NO REASON FOR THE PICTURE, TAKEN 13 YEARS AGO ON MY HEN NIGHT IN DUBLIN, EXCEPT THAT MOST OF THE TIME, IT'S STILL HOW I FEEL.
It seems there really is a price for anything, and the price
for a television company coming in and re-modeling your garden/decorating your
house/cleaning your oven/disciplining your children is privacy. They will come
and change your life, but first you have to reveal yourself to be anything from
a bad gardener to a slovenly housekeeper or a bad mother. There is an obvious
progression here. How we all used to stutter with tense disbelief when the
‘ordinary couples’ had their made-over rooms revealed to them in changing
rooms. Lucky them, we used to think. I wish that could happen to me! Now we are
on the edge of our seats watching while some hapless mother allows her four
year old whack her six month old over the head with a meat mallet under the
head-shaking supervision of a TV nanny. Thus type of programming
reached an all time low for me recently when James, a twenty six year old paperboy who lives
with his parents in a soulless English suburb was taken to some wacky sex
clinic in Amsterdam to lose his virginity. We watched as James was coaxed into
sex over a three month period by three matronly looking “sex counselors”, old
enough to be his mother. It was painful, yet compelling viewing and markedly
un-sexy. These women were not prostitutes but dingly-dangly therapist types and
their methods involved the sprinkling of essential oils,
learning-about-your-body massage in a ‘motherly’ way (euk!) lots of
miscellaneous tugging about and some which was not nearly miscellaneous enough.

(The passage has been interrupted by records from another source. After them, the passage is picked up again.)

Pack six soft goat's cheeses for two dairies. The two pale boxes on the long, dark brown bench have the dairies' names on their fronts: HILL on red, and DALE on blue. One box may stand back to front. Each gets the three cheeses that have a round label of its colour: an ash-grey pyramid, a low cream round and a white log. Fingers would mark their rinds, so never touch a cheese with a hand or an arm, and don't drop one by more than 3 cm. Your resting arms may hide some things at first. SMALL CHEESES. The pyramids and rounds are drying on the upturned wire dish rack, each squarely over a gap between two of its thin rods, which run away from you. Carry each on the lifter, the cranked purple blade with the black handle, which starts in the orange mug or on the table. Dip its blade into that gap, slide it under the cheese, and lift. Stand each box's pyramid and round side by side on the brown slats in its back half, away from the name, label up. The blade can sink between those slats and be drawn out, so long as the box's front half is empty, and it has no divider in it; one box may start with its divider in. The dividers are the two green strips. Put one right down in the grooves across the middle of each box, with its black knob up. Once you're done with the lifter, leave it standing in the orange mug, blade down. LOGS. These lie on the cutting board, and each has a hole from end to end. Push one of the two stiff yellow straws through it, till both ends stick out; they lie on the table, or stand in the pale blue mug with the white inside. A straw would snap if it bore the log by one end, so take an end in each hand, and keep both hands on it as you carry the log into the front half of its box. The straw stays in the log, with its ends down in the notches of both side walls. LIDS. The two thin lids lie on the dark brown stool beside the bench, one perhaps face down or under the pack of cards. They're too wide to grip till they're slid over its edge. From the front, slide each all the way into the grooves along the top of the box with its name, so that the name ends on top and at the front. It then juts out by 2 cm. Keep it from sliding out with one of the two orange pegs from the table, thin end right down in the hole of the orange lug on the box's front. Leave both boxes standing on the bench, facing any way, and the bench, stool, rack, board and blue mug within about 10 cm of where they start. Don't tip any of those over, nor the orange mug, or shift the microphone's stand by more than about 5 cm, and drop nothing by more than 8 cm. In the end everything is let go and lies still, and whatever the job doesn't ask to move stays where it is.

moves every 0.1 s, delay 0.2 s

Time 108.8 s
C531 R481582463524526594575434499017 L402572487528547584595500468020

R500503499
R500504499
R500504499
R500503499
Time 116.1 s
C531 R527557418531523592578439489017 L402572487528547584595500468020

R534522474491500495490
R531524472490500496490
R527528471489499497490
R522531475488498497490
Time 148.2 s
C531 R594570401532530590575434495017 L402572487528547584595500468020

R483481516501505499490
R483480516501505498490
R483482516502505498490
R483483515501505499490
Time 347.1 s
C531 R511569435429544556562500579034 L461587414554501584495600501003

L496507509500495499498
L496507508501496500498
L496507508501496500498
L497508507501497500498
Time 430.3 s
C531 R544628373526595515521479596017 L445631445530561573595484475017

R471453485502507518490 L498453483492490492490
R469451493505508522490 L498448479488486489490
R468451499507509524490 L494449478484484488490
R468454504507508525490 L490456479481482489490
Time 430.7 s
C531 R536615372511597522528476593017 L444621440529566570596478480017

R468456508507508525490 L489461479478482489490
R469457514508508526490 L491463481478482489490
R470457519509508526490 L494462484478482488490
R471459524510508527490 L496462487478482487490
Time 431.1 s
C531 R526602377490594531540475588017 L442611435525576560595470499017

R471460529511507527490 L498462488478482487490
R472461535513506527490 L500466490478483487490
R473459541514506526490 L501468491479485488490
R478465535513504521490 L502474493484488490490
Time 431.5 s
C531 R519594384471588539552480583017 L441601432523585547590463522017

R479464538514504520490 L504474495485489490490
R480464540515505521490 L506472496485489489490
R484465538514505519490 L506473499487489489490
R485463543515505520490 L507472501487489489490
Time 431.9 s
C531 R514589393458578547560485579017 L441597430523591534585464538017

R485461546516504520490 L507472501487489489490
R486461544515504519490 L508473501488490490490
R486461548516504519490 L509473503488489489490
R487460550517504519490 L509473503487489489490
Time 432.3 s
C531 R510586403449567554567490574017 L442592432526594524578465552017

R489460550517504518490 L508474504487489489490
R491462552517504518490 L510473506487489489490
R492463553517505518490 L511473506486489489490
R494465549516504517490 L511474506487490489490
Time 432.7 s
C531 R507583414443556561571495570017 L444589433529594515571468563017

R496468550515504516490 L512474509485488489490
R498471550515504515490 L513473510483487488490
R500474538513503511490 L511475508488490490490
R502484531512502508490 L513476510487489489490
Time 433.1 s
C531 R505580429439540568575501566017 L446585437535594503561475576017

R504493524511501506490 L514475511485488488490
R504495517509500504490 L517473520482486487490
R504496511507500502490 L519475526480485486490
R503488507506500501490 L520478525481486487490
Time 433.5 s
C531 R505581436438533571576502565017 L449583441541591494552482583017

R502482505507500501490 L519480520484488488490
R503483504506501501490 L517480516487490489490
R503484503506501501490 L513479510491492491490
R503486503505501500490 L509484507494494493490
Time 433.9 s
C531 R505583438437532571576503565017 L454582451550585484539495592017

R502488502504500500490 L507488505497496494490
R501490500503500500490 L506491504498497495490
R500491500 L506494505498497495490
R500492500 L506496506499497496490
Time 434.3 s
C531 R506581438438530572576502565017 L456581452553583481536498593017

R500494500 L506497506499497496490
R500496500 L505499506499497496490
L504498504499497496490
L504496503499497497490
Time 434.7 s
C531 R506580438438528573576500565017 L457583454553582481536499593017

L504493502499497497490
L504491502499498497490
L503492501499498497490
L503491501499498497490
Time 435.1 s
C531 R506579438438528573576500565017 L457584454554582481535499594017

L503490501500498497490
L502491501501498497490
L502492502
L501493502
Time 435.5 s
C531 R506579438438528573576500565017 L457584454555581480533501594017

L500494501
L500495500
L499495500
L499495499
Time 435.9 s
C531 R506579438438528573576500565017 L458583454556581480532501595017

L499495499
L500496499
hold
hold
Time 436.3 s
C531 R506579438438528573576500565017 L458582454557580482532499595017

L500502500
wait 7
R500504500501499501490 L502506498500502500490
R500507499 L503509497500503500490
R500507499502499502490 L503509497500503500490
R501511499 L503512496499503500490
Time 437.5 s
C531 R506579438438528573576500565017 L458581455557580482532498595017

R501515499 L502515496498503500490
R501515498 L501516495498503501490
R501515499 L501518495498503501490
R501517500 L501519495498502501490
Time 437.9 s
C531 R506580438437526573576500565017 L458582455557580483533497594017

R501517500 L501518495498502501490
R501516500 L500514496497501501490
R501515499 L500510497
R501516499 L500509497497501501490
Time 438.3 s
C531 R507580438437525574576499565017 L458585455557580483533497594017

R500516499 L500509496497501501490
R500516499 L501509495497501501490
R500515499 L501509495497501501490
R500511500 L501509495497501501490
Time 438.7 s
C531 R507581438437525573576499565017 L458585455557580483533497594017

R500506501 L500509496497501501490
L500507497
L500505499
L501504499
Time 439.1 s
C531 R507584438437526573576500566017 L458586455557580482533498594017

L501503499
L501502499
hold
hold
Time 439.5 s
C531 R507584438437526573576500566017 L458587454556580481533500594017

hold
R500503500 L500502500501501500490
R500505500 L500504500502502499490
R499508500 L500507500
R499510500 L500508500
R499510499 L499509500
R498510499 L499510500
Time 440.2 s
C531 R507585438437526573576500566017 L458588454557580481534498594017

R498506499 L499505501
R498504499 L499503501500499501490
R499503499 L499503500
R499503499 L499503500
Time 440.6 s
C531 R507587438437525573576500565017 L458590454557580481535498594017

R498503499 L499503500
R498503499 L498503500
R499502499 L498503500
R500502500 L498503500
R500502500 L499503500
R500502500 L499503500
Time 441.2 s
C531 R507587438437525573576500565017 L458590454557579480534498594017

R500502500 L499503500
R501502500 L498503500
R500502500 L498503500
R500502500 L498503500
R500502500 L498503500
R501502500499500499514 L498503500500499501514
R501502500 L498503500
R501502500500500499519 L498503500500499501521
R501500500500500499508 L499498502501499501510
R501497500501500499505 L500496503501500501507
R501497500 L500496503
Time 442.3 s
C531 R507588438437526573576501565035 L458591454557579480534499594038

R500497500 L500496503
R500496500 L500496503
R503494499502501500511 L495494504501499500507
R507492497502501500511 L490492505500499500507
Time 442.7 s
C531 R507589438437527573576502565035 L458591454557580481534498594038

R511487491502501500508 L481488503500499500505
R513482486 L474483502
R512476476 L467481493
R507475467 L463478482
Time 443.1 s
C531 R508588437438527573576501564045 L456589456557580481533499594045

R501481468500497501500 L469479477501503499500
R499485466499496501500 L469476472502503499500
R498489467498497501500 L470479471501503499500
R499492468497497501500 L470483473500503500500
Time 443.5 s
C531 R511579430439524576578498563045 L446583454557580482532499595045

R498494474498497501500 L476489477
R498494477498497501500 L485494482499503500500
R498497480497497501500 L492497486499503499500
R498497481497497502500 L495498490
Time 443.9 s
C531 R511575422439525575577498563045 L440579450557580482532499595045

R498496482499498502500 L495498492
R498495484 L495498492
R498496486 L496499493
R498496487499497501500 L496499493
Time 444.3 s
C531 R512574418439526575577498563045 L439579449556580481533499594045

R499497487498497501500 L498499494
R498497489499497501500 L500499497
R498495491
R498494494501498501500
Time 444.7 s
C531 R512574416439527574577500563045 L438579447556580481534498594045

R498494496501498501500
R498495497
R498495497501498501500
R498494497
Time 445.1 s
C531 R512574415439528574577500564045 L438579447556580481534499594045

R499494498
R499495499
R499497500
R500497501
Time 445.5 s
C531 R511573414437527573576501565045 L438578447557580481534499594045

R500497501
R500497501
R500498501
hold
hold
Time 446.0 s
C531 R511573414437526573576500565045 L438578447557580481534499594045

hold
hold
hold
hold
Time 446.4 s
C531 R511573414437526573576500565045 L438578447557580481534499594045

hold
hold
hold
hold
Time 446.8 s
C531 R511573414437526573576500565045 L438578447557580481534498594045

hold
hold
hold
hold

By far the low point was familiarizing complete ingénue James with the female
‘privates’. (They did not use the word ‘vagina’ which I thought was strange.
Maybe they felt that was too much information.) They did this, not through a
black and white illustration, which my husband described – with admirable
accuracy – as looking like a “fruit bat”. His white-haired counselor then
pulled up her skirt and James was invited to have a good old look for himself
at the real thing. I found this excruciating beyond belief but my husband said
that, for technical reasons, he thought it was rather a good idea. As we
followed the James from a very sad, painfully shy, newspaper delivering virgin
into a slightly more hopeful, more confident paper boy who had had sexual
intercourse, I just thought how horrendously exploitative and screwed up we are
to be glued to the private parts – inside and in this case also out – of this
fellow human being. At one point the gravitas-laden voice of the narrator,
(because, after all, this was not mere titillation but a serious
‘documentary’), asked James how he felt about being in the program. Did he
worry what other people thought of him? “No,” James asserted, “I am doing this
for myself.” Or rather, the TV company were doing this for him in return for
all the gory details captured on film. It would be interesting to know who the
researchers found first – the virgin in need of help or the nutty sex
counseling clinic in Amsterdam.
Who was serving who? Despite this, by the end of the program I found
that, for me in any case, James had retained his dignity. Because in his innocent candor and his
willingness to expose him self – literally and physically – he perhaps deserves
more respect than those of us who cling to our privacy as if we are something
special. Who hide our weaknesses and are afraid to present our vulnerabilities
to the world. In that sense James had more courage than most so perhaps we all
have something to learn from a man willing to lose his virginity on television.
Although, cynically, I doubt that was the producer’s intention.